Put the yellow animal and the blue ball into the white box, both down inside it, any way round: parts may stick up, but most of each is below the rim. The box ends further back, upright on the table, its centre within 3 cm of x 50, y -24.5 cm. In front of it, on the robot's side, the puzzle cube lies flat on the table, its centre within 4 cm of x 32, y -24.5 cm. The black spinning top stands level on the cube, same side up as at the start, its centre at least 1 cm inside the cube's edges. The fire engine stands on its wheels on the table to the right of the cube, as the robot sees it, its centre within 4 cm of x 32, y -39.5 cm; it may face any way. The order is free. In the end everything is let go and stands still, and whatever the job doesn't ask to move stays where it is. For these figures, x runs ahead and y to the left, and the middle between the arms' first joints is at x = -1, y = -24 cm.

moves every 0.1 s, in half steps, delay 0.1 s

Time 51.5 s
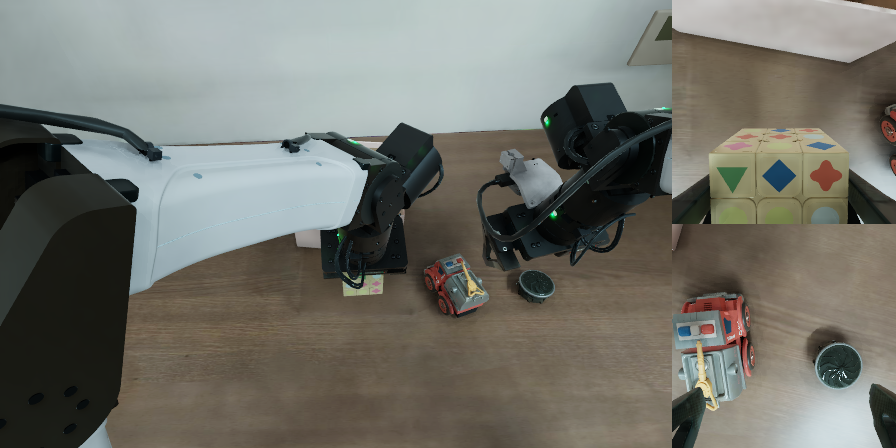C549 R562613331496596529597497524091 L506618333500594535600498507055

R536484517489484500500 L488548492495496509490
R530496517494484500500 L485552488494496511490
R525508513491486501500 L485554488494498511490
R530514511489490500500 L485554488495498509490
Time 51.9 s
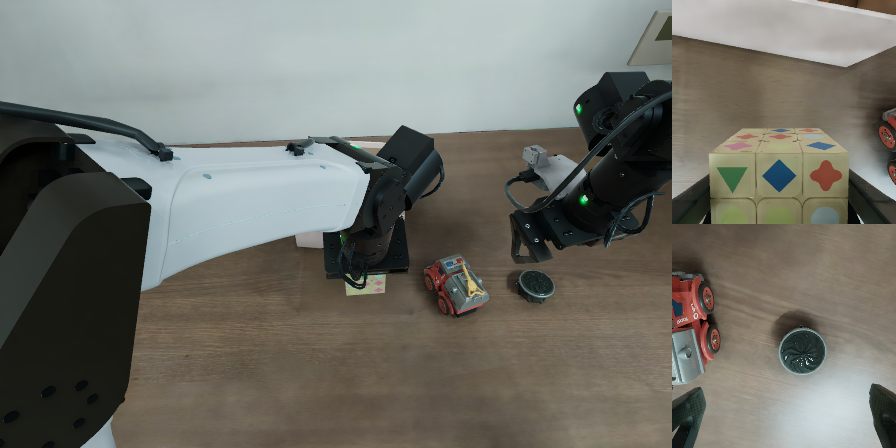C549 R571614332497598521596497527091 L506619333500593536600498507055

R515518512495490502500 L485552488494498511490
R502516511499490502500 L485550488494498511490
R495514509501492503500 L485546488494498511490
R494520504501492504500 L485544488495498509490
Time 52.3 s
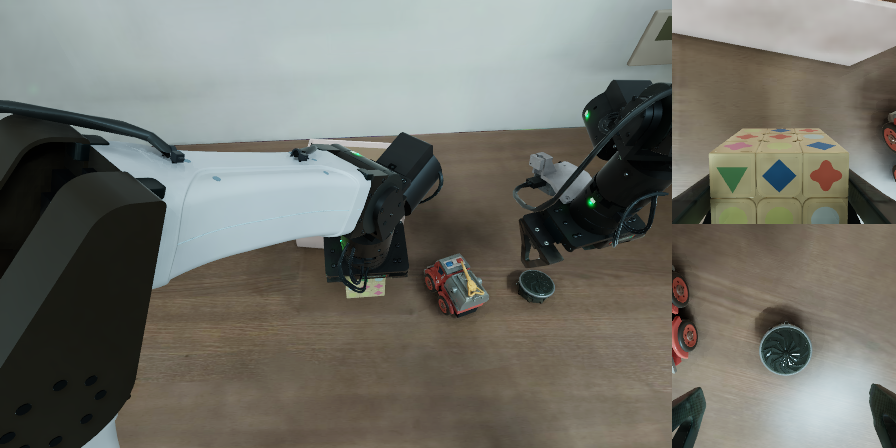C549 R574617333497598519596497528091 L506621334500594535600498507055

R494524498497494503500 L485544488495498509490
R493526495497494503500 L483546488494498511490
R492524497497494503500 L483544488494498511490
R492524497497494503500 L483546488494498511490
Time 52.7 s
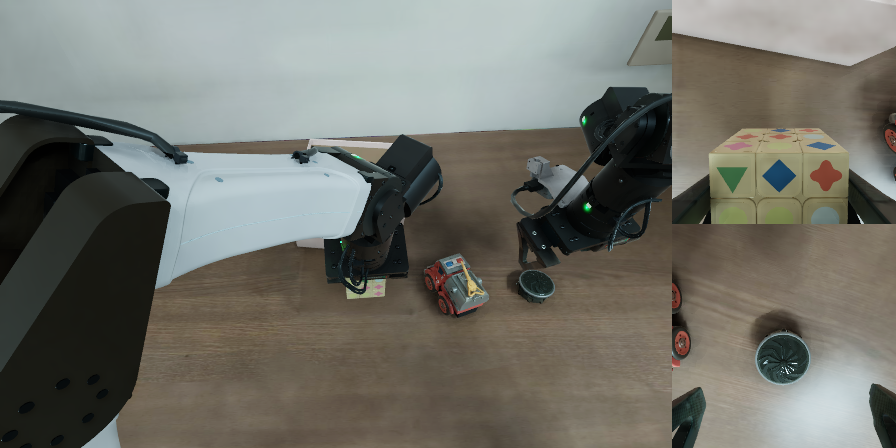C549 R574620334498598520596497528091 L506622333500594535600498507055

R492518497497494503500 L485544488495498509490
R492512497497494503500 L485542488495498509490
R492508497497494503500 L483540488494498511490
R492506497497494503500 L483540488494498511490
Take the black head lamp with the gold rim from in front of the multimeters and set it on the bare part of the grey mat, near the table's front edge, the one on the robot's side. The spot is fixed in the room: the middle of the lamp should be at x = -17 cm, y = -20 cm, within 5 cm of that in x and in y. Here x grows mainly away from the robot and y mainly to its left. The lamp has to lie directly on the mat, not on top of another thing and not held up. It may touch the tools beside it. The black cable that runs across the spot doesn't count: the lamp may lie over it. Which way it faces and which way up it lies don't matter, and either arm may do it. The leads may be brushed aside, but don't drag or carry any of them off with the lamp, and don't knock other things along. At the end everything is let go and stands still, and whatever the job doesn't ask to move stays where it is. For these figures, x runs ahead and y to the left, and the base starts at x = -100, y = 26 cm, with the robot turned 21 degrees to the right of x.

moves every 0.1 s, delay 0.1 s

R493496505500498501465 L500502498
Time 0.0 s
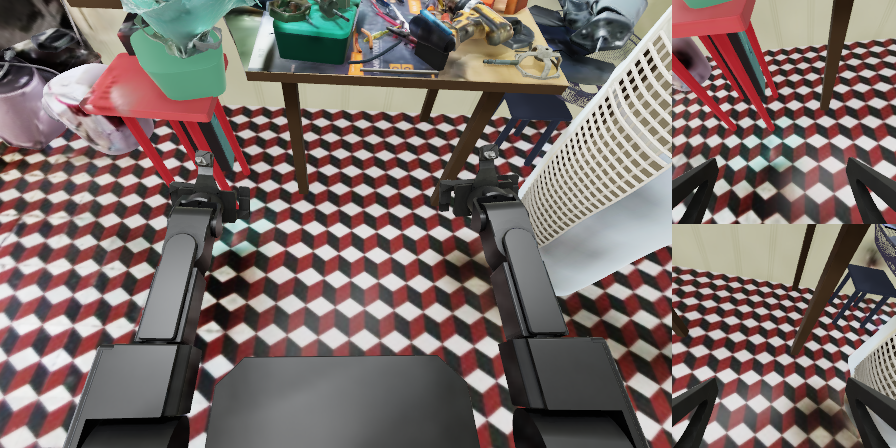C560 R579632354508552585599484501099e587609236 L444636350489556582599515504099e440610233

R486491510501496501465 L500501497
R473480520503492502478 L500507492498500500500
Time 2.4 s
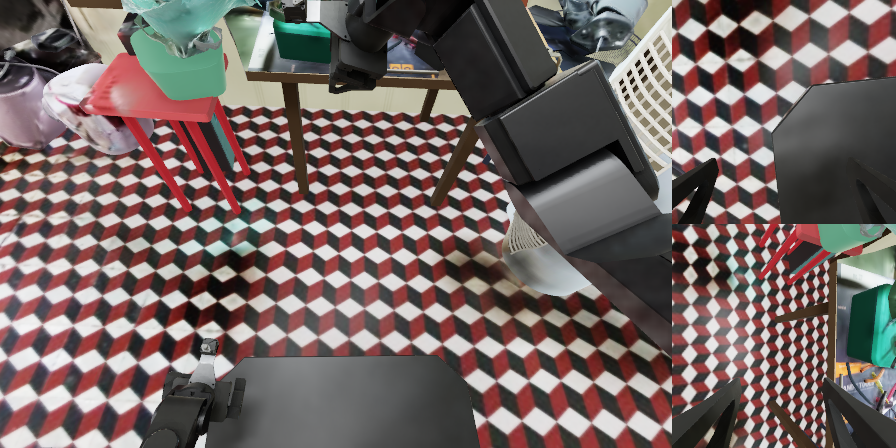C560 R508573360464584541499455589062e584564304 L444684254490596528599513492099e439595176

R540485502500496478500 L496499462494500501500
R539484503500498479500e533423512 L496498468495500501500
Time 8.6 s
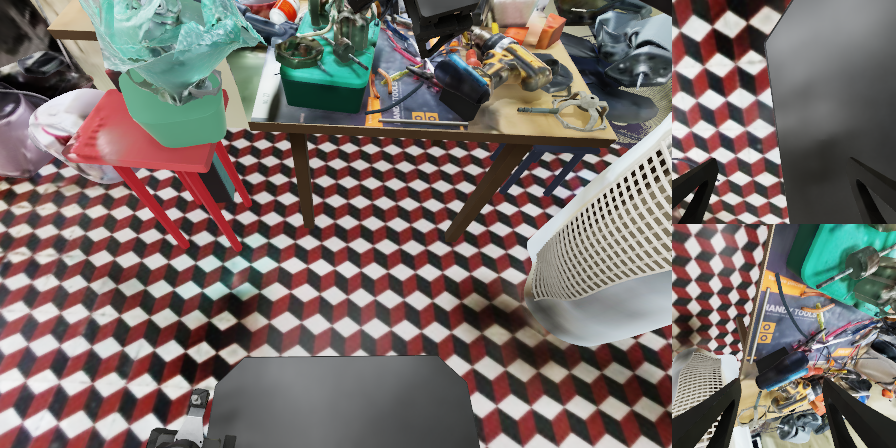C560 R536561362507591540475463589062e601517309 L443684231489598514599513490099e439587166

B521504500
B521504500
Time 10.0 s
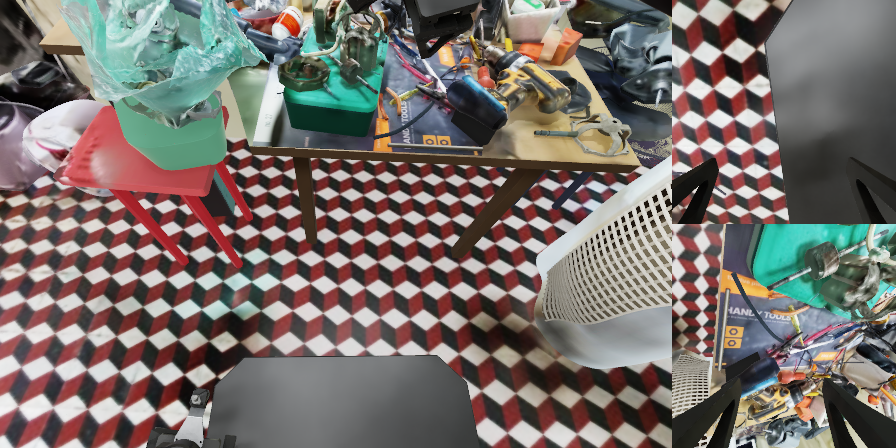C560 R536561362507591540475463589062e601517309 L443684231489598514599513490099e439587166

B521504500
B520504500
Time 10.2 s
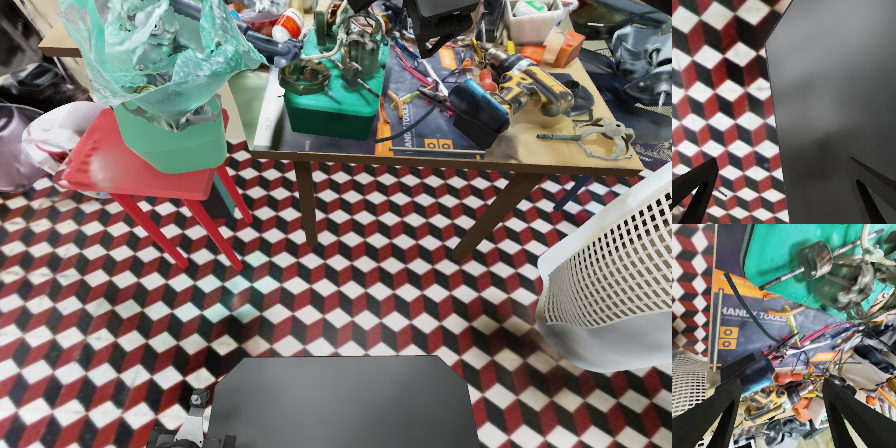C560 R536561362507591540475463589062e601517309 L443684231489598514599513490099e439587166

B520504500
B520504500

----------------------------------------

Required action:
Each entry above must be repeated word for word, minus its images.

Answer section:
Put the yellow animal and the blue ball into the white box, both down inside it, any way round: parts may stick up, but most of each is below the rim. The box ends further back, upright on the table, its centre within 3 cm of x 50, y -24.5 cm. In front of it, on the robot's side, the puzzle cube lies flat on the table, its centre within 4 cm of x 32, y -24.5 cm. The black spinning top stands level on the cube, same side up as at the start, its centre at least 1 cm inside the cube's edges. The fire engine stands on its wheels on the table to the right of the cube, as the robot sees it, its centre within 4 cm of x 32, y -39.5 cm; it may face any way. The order is free. In the end everything is let go and stands still, and whatever the job doesn't ask to move stays where it is. For these figures, x runs ahead and y to the left, and the middle between the arms' first joints is at x = -1, y = -24 cm.

moves every 0.1 s, in half steps, delay 0.1 s

Time 51.5 s
C549 R562613331496596529597497524091 L506618333500594535600498507055

R536484517489484500500 L488548492495496509490
R530496517494484500500 L485552488494496511490
R525508513491486501500 L485554488494498511490
R530514511489490500500 L485554488495498509490
Time 51.9 s
C549 R571614332497598521596497527091 L506619333500593536600498507055

R515518512495490502500 L485552488494498511490
R502516511499490502500 L485550488494498511490
R495514509501492503500 L485546488494498511490
R494520504501492504500 L485544488495498509490
Time 52.3 s
C549 R574617333497598519596497528091 L506621334500594535600498507055

R494524498497494503500 L485544488495498509490
R493526495497494503500 L483546488494498511490
R492524497497494503500 L483544488494498511490
R492524497497494503500 L483546488494498511490
Time 52.7 s
C549 R574620334498598520596497528091 L506622333500594535600498507055

R492518497497494503500 L485544488495498509490
R492512497497494503500 L485542488495498509490
R492508497497494503500 L483540488494498511490
R492506497497494503500 L483540488494498511490
Take the black head lamp with the gold rim from in front of the multimeters and set it on the bare part of the grey mat, near the table's front edge, the one on the robot's side. The spot is fixed in the room: the middle of the lamp should be at x = -17 cm, y = -20 cm, within 5 cm of that in x and in y. Here x grows mainly away from the robot and y mainly to its left. The lamp has to lie directly on the mat, not on top of another thing and not held up. It may touch the tools beside it. The black cable that runs across the spot doesn't count: the lamp may lie over it. Which way it faces and which way up it lies don't matter, and either arm may do it. The leads may be brushed aside, but don't drag or carry any of them off with the lamp, and don't knock other things along. At the end everything is let go and stands still, and whatever the job doesn't ask to move stays where it is. For these figures, x runs ahead and y to the left, and the base starts at x = -100, y = 26 cm, with the robot turned 21 degrees to the right of x.

moves every 0.1 s, delay 0.1 s

R493496505500498501465 L500502498
Time 0.0 s
C560 R579632354508552585599484501099e587609236 L444636350489556582599515504099e440610233

R486491510501496501465 L500501497
R473480520503492502478 L500507492498500500500
Time 2.4 s
C560 R508573360464584541499455589062e584564304 L444684254490596528599513492099e439595176

R540485502500496478500 L496499462494500501500
R539484503500498479500e533423512 L496498468495500501500
Time 8.6 s
C560 R536561362507591540475463589062e601517309 L443684231489598514599513490099e439587166

B521504500
B521504500
Time 10.0 s
C560 R536561362507591540475463589062e601517309 L443684231489598514599513490099e439587166

B521504500
B520504500
Time 10.2 s
C560 R536561362507591540475463589062e601517309 L443684231489598514599513490099e439587166

B520504500
B520504500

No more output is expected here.